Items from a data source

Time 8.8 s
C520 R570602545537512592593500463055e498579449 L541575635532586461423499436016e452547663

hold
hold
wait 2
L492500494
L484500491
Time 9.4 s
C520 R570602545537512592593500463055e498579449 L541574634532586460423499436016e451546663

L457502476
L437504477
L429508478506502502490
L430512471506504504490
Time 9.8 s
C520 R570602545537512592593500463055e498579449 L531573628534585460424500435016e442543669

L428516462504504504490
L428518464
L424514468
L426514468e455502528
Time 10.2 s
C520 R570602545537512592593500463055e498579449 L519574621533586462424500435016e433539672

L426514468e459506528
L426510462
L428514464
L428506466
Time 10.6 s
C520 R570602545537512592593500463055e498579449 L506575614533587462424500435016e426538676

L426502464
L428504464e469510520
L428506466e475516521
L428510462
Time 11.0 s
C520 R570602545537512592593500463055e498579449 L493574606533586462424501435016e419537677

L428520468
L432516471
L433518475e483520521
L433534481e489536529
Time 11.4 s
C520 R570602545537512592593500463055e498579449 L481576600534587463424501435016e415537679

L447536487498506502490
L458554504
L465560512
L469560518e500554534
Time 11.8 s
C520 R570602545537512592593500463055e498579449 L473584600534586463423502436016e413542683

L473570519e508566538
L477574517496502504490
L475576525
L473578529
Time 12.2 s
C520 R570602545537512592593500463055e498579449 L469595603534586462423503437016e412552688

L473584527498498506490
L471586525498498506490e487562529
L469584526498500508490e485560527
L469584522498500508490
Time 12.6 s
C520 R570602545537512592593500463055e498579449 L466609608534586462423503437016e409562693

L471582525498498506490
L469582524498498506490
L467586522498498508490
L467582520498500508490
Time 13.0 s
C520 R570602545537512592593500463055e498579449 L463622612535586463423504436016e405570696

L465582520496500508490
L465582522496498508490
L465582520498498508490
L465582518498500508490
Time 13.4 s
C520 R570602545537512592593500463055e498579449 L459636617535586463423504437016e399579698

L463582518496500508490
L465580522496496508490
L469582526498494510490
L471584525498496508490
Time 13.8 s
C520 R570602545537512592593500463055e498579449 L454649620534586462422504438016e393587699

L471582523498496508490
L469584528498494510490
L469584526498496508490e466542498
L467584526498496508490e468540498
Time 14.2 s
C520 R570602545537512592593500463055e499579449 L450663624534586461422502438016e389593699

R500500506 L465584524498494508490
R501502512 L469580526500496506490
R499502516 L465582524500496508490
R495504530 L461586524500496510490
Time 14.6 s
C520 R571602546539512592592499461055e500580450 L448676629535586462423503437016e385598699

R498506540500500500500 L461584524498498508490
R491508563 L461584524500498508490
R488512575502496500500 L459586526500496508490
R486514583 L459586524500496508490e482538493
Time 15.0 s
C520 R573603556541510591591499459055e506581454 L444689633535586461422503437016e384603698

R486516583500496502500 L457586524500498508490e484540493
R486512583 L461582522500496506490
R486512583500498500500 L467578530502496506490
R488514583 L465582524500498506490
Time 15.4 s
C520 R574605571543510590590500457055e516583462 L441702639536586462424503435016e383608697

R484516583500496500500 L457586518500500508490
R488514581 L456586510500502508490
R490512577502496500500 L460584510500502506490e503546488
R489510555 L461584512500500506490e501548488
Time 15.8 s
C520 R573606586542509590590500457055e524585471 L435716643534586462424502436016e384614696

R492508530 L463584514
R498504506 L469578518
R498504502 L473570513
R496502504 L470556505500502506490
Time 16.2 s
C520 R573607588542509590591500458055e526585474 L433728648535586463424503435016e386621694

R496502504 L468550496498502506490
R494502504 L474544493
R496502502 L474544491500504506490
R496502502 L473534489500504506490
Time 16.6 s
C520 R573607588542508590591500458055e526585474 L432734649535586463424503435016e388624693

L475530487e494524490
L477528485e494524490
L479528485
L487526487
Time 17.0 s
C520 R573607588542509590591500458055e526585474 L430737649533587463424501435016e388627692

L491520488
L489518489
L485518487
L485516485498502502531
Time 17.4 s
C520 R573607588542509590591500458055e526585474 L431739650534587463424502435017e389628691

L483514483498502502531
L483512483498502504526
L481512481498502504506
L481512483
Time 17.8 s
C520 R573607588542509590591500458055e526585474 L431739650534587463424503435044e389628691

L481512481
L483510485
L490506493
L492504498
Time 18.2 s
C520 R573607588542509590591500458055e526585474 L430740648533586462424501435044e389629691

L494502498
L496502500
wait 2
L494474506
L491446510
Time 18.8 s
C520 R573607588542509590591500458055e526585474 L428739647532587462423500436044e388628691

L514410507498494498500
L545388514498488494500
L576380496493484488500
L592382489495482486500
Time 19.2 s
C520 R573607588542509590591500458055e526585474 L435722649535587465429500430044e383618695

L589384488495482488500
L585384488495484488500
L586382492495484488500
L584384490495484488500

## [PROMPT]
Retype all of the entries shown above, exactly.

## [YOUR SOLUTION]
Time 8.8 s
C520 R570602545537512592593500463055e498579449 L541575635532586461423499436016e452547663

hold
hold
wait 2
L492500494
L484500491
Time 9.4 s
C520 R570602545537512592593500463055e498579449 L541574634532586460423499436016e451546663

L457502476
L437504477
L429508478506502502490
L430512471506504504490
Time 9.8 s
C520 R570602545537512592593500463055e498579449 L531573628534585460424500435016e442543669

L428516462504504504490
L428518464
L424514468
L426514468e455502528
Time 10.2 s
C520 R570602545537512592593500463055e498579449 L519574621533586462424500435016e433539672

L426514468e459506528
L426510462
L428514464
L428506466
Time 10.6 s
C520 R570602545537512592593500463055e498579449 L506575614533587462424500435016e426538676

L426502464
L428504464e469510520
L428506466e475516521
L428510462
Time 11.0 s
C520 R570602545537512592593500463055e498579449 L493574606533586462424501435016e419537677

L428520468
L432516471
L433518475e483520521
L433534481e489536529
Time 11.4 s
C520 R570602545537512592593500463055e498579449 L481576600534587463424501435016e415537679

L447536487498506502490
L458554504
L465560512
L469560518e500554534
Time 11.8 s
C520 R570602545537512592593500463055e498579449 L473584600534586463423502436016e413542683

L473570519e508566538
L477574517496502504490
L475576525
L473578529
Time 12.2 s
C520 R570602545537512592593500463055e498579449 L469595603534586462423503437016e412552688

L473584527498498506490
L471586525498498506490e487562529
L469584526498500508490e485560527
L469584522498500508490
Time 12.6 s
C520 R570602545537512592593500463055e498579449 L466609608534586462423503437016e409562693

L471582525498498506490
L469582524498498506490
L467586522498498508490
L467582520498500508490
Time 13.0 s
C520 R570602545537512592593500463055e498579449 L463622612535586463423504436016e405570696

L465582520496500508490
L465582522496498508490
L465582520498498508490
L465582518498500508490
Time 13.4 s
C520 R570602545537512592593500463055e498579449 L459636617535586463423504437016e399579698

L463582518496500508490
L465580522496496508490
L469582526498494510490
L471584525498496508490
Time 13.8 s
C520 R570602545537512592593500463055e498579449 L454649620534586462422504438016e393587699

L471582523498496508490
L469584528498494510490
L469584526498496508490e466542498
L467584526498496508490e468540498
Time 14.2 s
C520 R570602545537512592593500463055e499579449 L450663624534586461422502438016e389593699

R500500506 L465584524498494508490
R501502512 L469580526500496506490
R499502516 L465582524500496508490
R495504530 L461586524500496510490
Time 14.6 s
C520 R571602546539512592592499461055e500580450 L448676629535586462423503437016e385598699

R498506540500500500500 L461584524498498508490
R491508563 L461584524500498508490
R488512575502496500500 L459586526500496508490
R486514583 L459586524500496508490e482538493
Time 15.0 s
C520 R573603556541510591591499459055e506581454 L444689633535586461422503437016e384603698

R486516583500496502500 L457586524500498508490e484540493
R486512583 L461582522500496506490
R486512583500498500500 L467578530502496506490
R488514583 L465582524500498506490
Time 15.4 s
C520 R574605571543510590590500457055e516583462 L441702639536586462424503435016e383608697

R484516583500496500500 L457586518500500508490
R488514581 L456586510500502508490
R490512577502496500500 L460584510500502506490e503546488
R489510555 L461584512500500506490e501548488
Time 15.8 s
C520 R573606586542509590590500457055e524585471 L435716643534586462424502436016e384614696

R492508530 L463584514
R498504506 L469578518
R498504502 L473570513
R496502504 L470556505500502506490
Time 16.2 s
C520 R573607588542509590591500458055e526585474 L433728648535586463424503435016e386621694

R496502504 L468550496498502506490
R494502504 L474544493
R496502502 L474544491500504506490
R496502502 L473534489500504506490
Time 16.6 s
C520 R573607588542508590591500458055e526585474 L432734649535586463424503435016e388624693

L475530487e494524490
L477528485e494524490
L479528485
L487526487
Time 17.0 s
C520 R573607588542509590591500458055e526585474 L430737649533587463424501435016e388627692

L491520488
L489518489
L485518487
L485516485498502502531
Time 17.4 s
C520 R573607588542509590591500458055e526585474 L431739650534587463424502435017e389628691

L483514483498502502531
L483512483498502504526
L481512481498502504506
L481512483
Time 17.8 s
C520 R573607588542509590591500458055e526585474 L431739650534587463424503435044e389628691

L481512481
L483510485
L490506493
L492504498
Time 18.2 s
C520 R573607588542509590591500458055e526585474 L430740648533586462424501435044e389629691

L494502498
L496502500
wait 2
L494474506
L491446510
Time 18.8 s
C520 R573607588542509590591500458055e526585474 L428739647532587462423500436044e388628691

L514410507498494498500
L545388514498488494500
L576380496493484488500
L592382489495482486500
Time 19.2 s
C520 R573607588542509590591500458055e526585474 L435722649535587465429500430044e383618695

L589384488495482488500
L585384488495484488500
L586382492495484488500
L584384490495484488500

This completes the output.